The Worst Market Timer
With the market near all-time highs, investors are often weary of investing, wanting to wait until there is a sell-off. It is a very rational thought, especially when the economy is hurting like it is now.
When it comes to investing cash, the question you should ask is “When will I need it?” not “Is this a good time?” In my opinion, if the money is not going to be needed for 10+ years, you should invest the funds. If you can’t stomach doing it all at once, develop a specific plan to get into the market. For example, if you have $80,000, invest $10,000/quarter over the next 2 years. Once you do invest, staying invested is key.
Inspired by a post by financial blogger Ben Carlson, I wanted to show you the power of staying invested. Let me introduce you to my fictional friend Jerry – he might be the worst market timer in history.
1. In 1970 he graduated college and started saving $3,000/year. He had always been skeptical of the stock market so he stashed it in a savings account. Then in September of 1987, with $51,000 in savings, he finally gained the courage to invest it all in the market (S&P 500) …right before “Black Monday.” He saw his investment lose 1/3 of its value in a matter of months.

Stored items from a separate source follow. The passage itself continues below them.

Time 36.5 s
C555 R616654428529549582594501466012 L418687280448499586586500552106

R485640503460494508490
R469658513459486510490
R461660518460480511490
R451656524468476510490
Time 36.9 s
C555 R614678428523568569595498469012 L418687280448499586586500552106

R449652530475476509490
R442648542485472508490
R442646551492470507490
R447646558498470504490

2. This experienced frightened him again so he then started saving his $3,000/year in cash from 1988 until 1999, a total of $33,000. Then after over a decade of being out of the market and seeing the market go up and up, he invested all of it right before the tech crash in September 2000, where the market lost nearly 50%.

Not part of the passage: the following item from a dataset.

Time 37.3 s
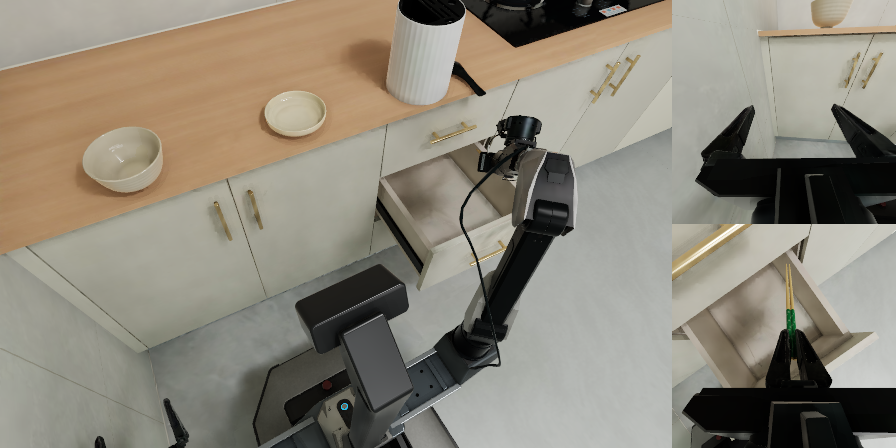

3. Traumatized by the experience, he went back to investing in cash, saving his $3,000/year from 2000 until 2007. Then one last time, he invested all $21,000 right before the financial crisis in October 2007, when the market lost over 50%.
In 2007 he stopped saving and in November of 2020 he retired. Retire? How? You might be tempted to think that this ended in complete financial ruin. That is farthest from the truth. While he saved new money in cash until buying at every market peak, he left the original investments untouched.
His original investments totaled only $105,000 but as of the end of November 2020, he would have over $1,100,000[1] as he prepares for retirement – not so bad!
As you’ve heard me say before, it’s time in the market, not timing the market, that leads to financial success. Jerry had terrible timing, but was in the market for over three decades. Of course, he could have done much better if he had invested each paycheck, but he’s going to be alright.
I suggest that you find an investment plan you are comfortable with, which includes knowing the downside risks. Automate your savings and investment decisions or outsource those decisions to someone you trust.
Despite whether you invest at the perfect time or perfectly wrong time, losses are an inevitable part of investing – you can’t control that. You can only control what you do after the losses.
Thank you for reading,
Alex
This blog post is not advice. Please read disclaimers.
1.“S&P 500 Periodic Reinvestment Calculator, With Dividends.” DQYDJ, 27 Nov. 2020, dqydj.com/sp-500-periodic-reinvestment-calculator-dividends/.